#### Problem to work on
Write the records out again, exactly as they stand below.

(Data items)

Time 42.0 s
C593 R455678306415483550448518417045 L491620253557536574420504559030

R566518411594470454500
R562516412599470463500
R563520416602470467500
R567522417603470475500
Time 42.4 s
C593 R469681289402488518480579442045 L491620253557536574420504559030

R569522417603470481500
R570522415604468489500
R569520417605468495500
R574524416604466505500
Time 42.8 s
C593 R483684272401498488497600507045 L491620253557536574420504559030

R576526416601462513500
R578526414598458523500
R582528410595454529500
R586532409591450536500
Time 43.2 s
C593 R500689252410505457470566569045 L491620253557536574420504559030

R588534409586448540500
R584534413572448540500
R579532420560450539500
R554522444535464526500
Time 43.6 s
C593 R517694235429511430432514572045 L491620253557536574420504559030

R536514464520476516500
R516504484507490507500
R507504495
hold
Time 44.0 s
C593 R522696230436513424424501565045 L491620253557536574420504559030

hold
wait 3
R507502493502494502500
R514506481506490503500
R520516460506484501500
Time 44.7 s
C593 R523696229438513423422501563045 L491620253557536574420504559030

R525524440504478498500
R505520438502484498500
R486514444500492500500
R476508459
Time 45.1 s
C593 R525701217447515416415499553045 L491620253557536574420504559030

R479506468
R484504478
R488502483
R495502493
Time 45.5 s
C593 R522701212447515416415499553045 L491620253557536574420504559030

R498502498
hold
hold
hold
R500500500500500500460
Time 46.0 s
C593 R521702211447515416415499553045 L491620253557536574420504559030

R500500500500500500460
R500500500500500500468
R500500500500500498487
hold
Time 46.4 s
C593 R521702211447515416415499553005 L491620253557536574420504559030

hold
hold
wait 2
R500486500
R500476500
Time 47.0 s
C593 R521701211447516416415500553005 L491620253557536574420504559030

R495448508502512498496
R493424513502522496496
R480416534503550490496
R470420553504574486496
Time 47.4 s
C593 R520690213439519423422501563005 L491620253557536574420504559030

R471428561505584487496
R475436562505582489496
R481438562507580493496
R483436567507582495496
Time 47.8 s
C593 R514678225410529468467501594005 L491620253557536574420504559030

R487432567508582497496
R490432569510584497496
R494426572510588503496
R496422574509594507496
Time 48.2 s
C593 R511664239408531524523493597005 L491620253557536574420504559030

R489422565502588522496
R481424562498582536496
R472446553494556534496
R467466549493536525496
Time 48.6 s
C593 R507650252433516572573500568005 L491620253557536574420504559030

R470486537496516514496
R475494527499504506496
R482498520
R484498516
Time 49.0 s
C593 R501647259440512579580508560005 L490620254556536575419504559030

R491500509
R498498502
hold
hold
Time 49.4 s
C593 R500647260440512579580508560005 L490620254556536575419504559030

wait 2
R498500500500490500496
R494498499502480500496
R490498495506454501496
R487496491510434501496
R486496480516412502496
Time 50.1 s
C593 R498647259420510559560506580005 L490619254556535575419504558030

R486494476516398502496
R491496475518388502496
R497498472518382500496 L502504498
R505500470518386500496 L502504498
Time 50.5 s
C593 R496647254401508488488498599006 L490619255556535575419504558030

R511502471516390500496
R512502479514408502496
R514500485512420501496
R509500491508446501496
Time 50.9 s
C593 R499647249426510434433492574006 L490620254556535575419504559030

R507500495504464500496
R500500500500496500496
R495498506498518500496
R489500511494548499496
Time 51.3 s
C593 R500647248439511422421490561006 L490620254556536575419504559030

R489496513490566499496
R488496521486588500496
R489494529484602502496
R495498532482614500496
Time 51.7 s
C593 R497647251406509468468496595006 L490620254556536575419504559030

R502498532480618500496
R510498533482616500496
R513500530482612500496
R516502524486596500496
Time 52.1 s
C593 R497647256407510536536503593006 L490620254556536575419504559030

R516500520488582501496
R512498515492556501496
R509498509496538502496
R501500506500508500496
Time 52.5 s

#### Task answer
Time 42.0 s
C593 R455678306415483550448518417045 L491620253557536574420504559030

R566518411594470454500
R562516412599470463500
R563520416602470467500
R567522417603470475500
Time 42.4 s
C593 R469681289402488518480579442045 L491620253557536574420504559030

R569522417603470481500
R570522415604468489500
R569520417605468495500
R574524416604466505500
Time 42.8 s
C593 R483684272401498488497600507045 L491620253557536574420504559030

R576526416601462513500
R578526414598458523500
R582528410595454529500
R586532409591450536500
Time 43.2 s
C593 R500689252410505457470566569045 L491620253557536574420504559030

R588534409586448540500
R584534413572448540500
R579532420560450539500
R554522444535464526500
Time 43.6 s
C593 R517694235429511430432514572045 L491620253557536574420504559030

R536514464520476516500
R516504484507490507500
R507504495
hold
Time 44.0 s
C593 R522696230436513424424501565045 L491620253557536574420504559030

hold
wait 3
R507502493502494502500
R514506481506490503500
R520516460506484501500
Time 44.7 s
C593 R523696229438513423422501563045 L491620253557536574420504559030

R525524440504478498500
R505520438502484498500
R486514444500492500500
R476508459
Time 45.1 s
C593 R525701217447515416415499553045 L491620253557536574420504559030

R479506468
R484504478
R488502483
R495502493
Time 45.5 s
C593 R522701212447515416415499553045 L491620253557536574420504559030

R498502498
hold
hold
hold
R500500500500500500460
Time 46.0 s
C593 R521702211447515416415499553045 L491620253557536574420504559030

R500500500500500500460
R500500500500500500468
R500500500500500498487
hold
Time 46.4 s
C593 R521702211447515416415499553005 L491620253557536574420504559030

hold
hold
wait 2
R500486500
R500476500
Time 47.0 s
C593 R521701211447516416415500553005 L491620253557536574420504559030

R495448508502512498496
R493424513502522496496
R480416534503550490496
R470420553504574486496
Time 47.4 s
C593 R520690213439519423422501563005 L491620253557536574420504559030

R471428561505584487496
R475436562505582489496
R481438562507580493496
R483436567507582495496
Time 47.8 s
C593 R514678225410529468467501594005 L491620253557536574420504559030

R487432567508582497496
R490432569510584497496
R494426572510588503496
R496422574509594507496
Time 48.2 s
C593 R511664239408531524523493597005 L491620253557536574420504559030

R489422565502588522496
R481424562498582536496
R472446553494556534496
R467466549493536525496
Time 48.6 s
C593 R507650252433516572573500568005 L491620253557536574420504559030

R470486537496516514496
R475494527499504506496
R482498520
R484498516
Time 49.0 s
C593 R501647259440512579580508560005 L490620254556536575419504559030

R491500509
R498498502
hold
hold
Time 49.4 s
C593 R500647260440512579580508560005 L490620254556536575419504559030

wait 2
R498500500500490500496
R494498499502480500496
R490498495506454501496
R487496491510434501496
R486496480516412502496
Time 50.1 s
C593 R498647259420510559560506580005 L490619254556535575419504558030

R486494476516398502496
R491496475518388502496
R497498472518382500496 L502504498
R505500470518386500496 L502504498
Time 50.5 s
C593 R496647254401508488488498599006 L490619255556535575419504558030

R511502471516390500496
R512502479514408502496
R514500485512420501496
R509500491508446501496
Time 50.9 s
C593 R499647249426510434433492574006 L490620254556535575419504559030

R507500495504464500496
R500500500500496500496
R495498506498518500496
R489500511494548499496
Time 51.3 s
C593 R500647248439511422421490561006 L490620254556536575419504559030

R489496513490566499496
R488496521486588500496
R489494529484602502496
R495498532482614500496
Time 51.7 s
C593 R497647251406509468468496595006 L490620254556536575419504559030

R502498532480618500496
R510498533482616500496
R513500530482612500496
R516502524486596500496
Time 52.1 s
C593 R497647256407510536536503593006 L490620254556536575419504559030

R516500520488582501496
R512498515492556501496
R509498509496538502496
R501500506500508500496
Time 52.5 s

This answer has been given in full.